La certification des exportations joue un rôle important dans le contexte des échanges du Canada sur le marché international et aide à préserver l'excellente réputation des exportations canadiennes d'aliments, de végétaux, d'animaux et de sous-produits connexes. Les activités d'exportation appuyées par l'Agence canadienne d'inspection des aliments (ACIA) sont importantes. Par exemple, le Canada est le quatrième plus important exportateur de produits alimentaires, ses exportations en 2010 ont été évaluées à $35,4 milliards de dollars. Le marché de l'exportation de produits alimentaires compte près de 350 000 emplois au Canada.
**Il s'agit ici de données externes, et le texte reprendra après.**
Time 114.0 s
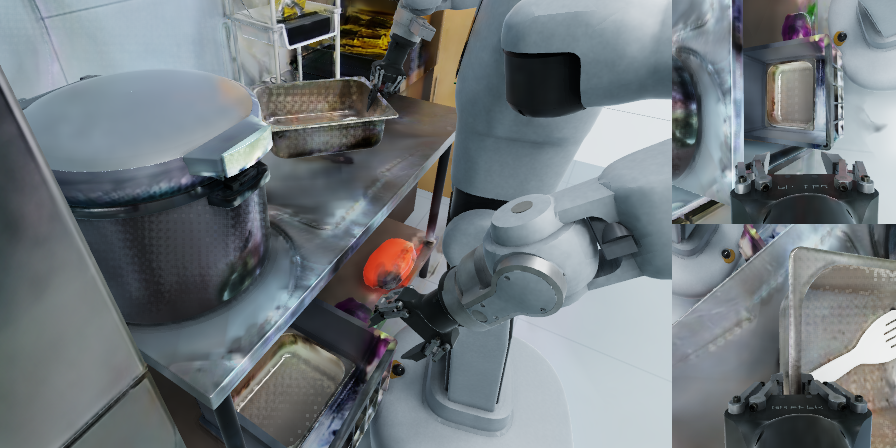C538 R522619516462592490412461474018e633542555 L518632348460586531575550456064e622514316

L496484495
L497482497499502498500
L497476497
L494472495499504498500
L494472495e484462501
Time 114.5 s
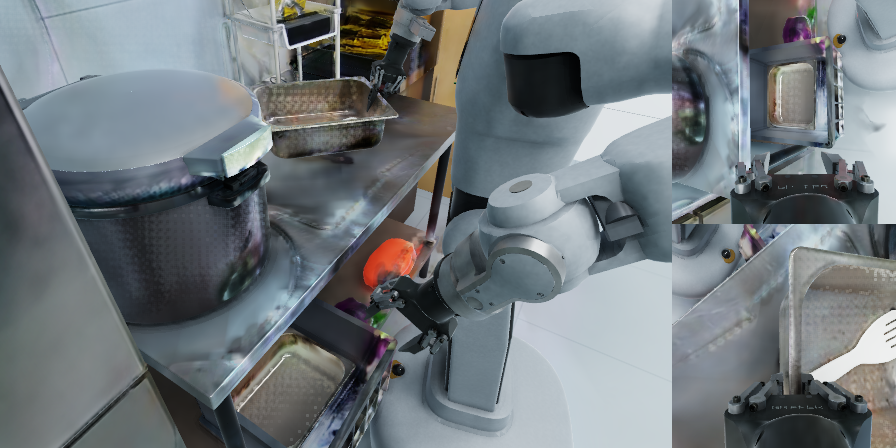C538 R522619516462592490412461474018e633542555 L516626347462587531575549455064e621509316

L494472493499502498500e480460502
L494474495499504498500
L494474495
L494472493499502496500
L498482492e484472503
L'ACIA est reconnue par les gouvernements étrangers comme l'autorité compétente au Canada en ce qui a trait à la réglementation des aliments, des végétaux et des animaux. L'ACIA délivre des certificats d'exportation pour les produits de tous ses secteurs d'activité. Ces certificats d'exportation attestent que les exigences du pays importateur sont respectées.

1.2 Objectif

L'objectif de la vérification était de s'assurer que les certificats d'exportation de l'ACIA sont bien gérés et sont conformes aux lois, politiques, directives et normes qui s'appliquent.

1.3 Portée

La présente vérification portait sur les trois secteurs d'activité de l'ACIA – salubrité des aliments, protection des végétaux et santé des animaux – ainsi que sur la Direction générale des opérations (DGO) et la Direction générale des politiques et des programmes (DGPP), lesquelles réalisent les activités visées. La portée de la vérification englobait tous les centres opérationnels et prévoyait une visite à chacun d'entre eux. La vérification portait sur les certificats d'exportation délivrés entre avril 2010 et septembre 2011.
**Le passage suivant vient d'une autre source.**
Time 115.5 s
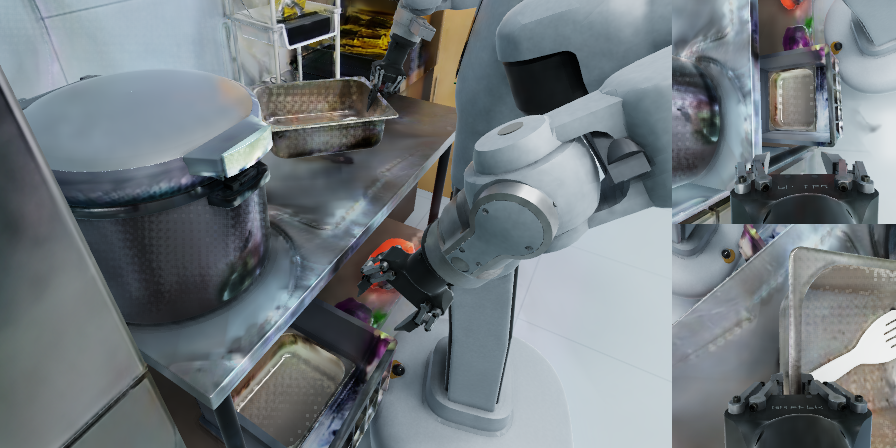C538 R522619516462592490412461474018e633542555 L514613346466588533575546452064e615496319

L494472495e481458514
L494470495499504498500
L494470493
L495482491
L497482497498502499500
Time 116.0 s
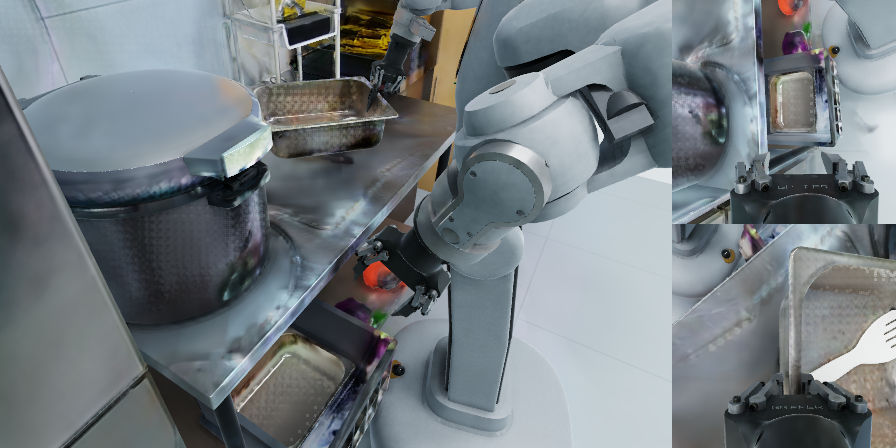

Dans le cadre de la vérification, on a évalué les procédures et les processus suivis par l'ACIA pour la délivrance de certificats d'exportation, de la réception de la demande de certificat jusqu'à l'envoi de la facture pour le service. Les activités connexes du processus de certification qui suivent n'ont pas été évaluées dans le cadre de la présente vérification

  • Agrément des établissements
  • Inspection et vérification de la conformité
  • Délivrance de permis aux exportateurs
  • Surveillance de la conformité aux ententes
  • Gestion des écarts à la conformité.

1.4 Principales constatations et recommandations

Constatation 1.0 : Gestion des données

Les données liées aux certificats d'exportation délivrés ne sont pas consignées de façon uniforme. Elles pourraient être incomplètes et risquent d'être égarées. L'Agence risque de ne pas avoir l'information adéquate pour surveiller comme il se doit ses activités de certification des exportations.

Recommandation 1.0

Le vice-président de la Direction générale des politiques et des programmes, en collaboration avec le vice-président de la Direction générale des opérations, doit élaborer et mettre en œuvre une solution à court terme afin de veiller à ce que les renseignements requis concernant les certificats d'exportation soient disponibles jusqu'à la mise en œuvre du projet de certification électronique pour les entreprises.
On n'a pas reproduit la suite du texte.